Araf Suresi 78
Fe akarûn nâkate ve atev an emri rabbihim ve kâlû yâ sâlihu`tinâ bimâ teidunâ in kunte minel murselîn(murselîne).
1. fe : sonra
2. akarû : kestiler
3. en nâkate : dişi deve
4. ve atev : ve haddi aştılar, isyan ettiler
5. an emri : emrinden, emrine
6. rabbi-him : Rab`lerinin
7. ve kâlû : ve dediler
8. yâ sâlihu a`ti-nâ : ey Salih bize getir
9. bi-mâ : şeyi
10. teidu-nâ : bize vaadettiğin (tehdit ettiğin, negatif vaadini)
11. in : eğer, şayet, ... ise
12. kunte min el murselîne : sen resullerden, gönderilenlerden oldun
İmam İskender Ali Mihr : Sonra (dişi) deveyi kestiler ve Rab`lerinin emrine isyan ettiler (haddi aştılar). Ve şöyle dediler: Ya Salih, şâyet sen gönderilen resûllerden isen bize vaadettiğin (tehdit ettiğin) şeyi getir.

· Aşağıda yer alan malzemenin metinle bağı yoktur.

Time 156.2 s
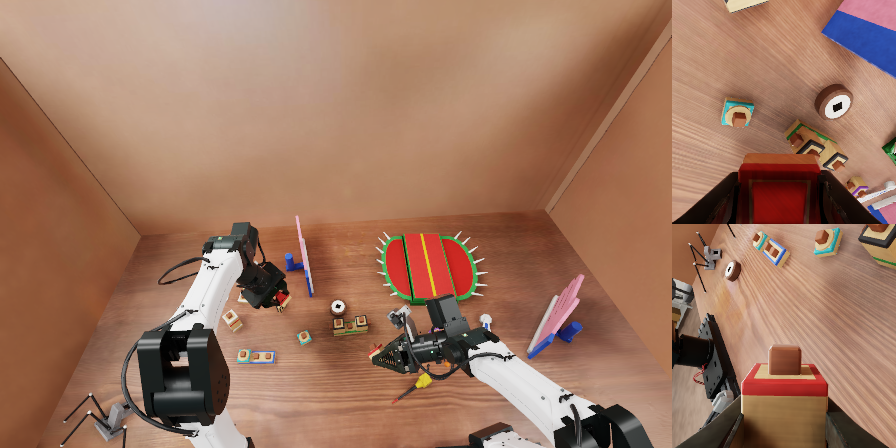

Diyanet İşleri : Nihayet deveyi kestiler, Rablerinin emrine karşı geldiler ve Ey Salih! Sen eğer (dediğin gibi) peygamberlerden isen, haydi bizi tehdit ettiğin azabı getir dediler.
Abdulbaki Gölpınarlı : Dişi deveyi, ayaklarını kesip öldürdüler ve Rablerinin emrinden çıktılar, isyan ettiler ve ey Sâlih dediler, peygamberlerdensen tehdîd ettiğin şeyi yap bize bakalım.
Adem Uğur : Derken o dişi deveyi ayaklarını keserek öldürdüler ve Rablerinin emrinden dışarı çıktılar da: Ey Salih! Eğer sen gerçekten peygamberlerdensen bizi tehdit ettiğin azabı bize getir, dediler.
Ahmed Hulusi : (Derken) dişi deveyi vahşice boğazladılar, Rablerinin emrine itaattan çıktılar ve: "Ey Sâlih. . . Eğer Rasûllerden isen, bizi tehdit ettiğin azabı getir" dediler.
Ahmet Tekin : Dişi deveyi, kılıçla bacaklarından biçerek öldürdüler. Rablerinin koyduğu planın, buyruğunun dışına çıktılar.
`Ey Sâlih, eğer, özgürce sorumluluklarını yerine getirmek üzere görevlendirilen hak peygamberlerdensen, bizi tehdit ettiğin o azâbı getir` dediler.
Ahmet Varol : Nihayet dişi deveyi boğazladılar, Rabblerinin emrinden dışarı çıktılar ve: `Ey Salih! Eğer gerçekten peygamber olarak gönderilenlerden isen bizi tehdit ettiğin azabı getir bakalım` dediler.
Ali Bulaç : Böylelikle dişi deveyi öldürdüler ve Rablerinin emrine karşı çıkıp (Salih`e de şöyle) dediler: "Ey Salih, eğer gerçekten gönderilenlerden (bir peygamber) isen, vaadettiğin şeyi getir, bakalım."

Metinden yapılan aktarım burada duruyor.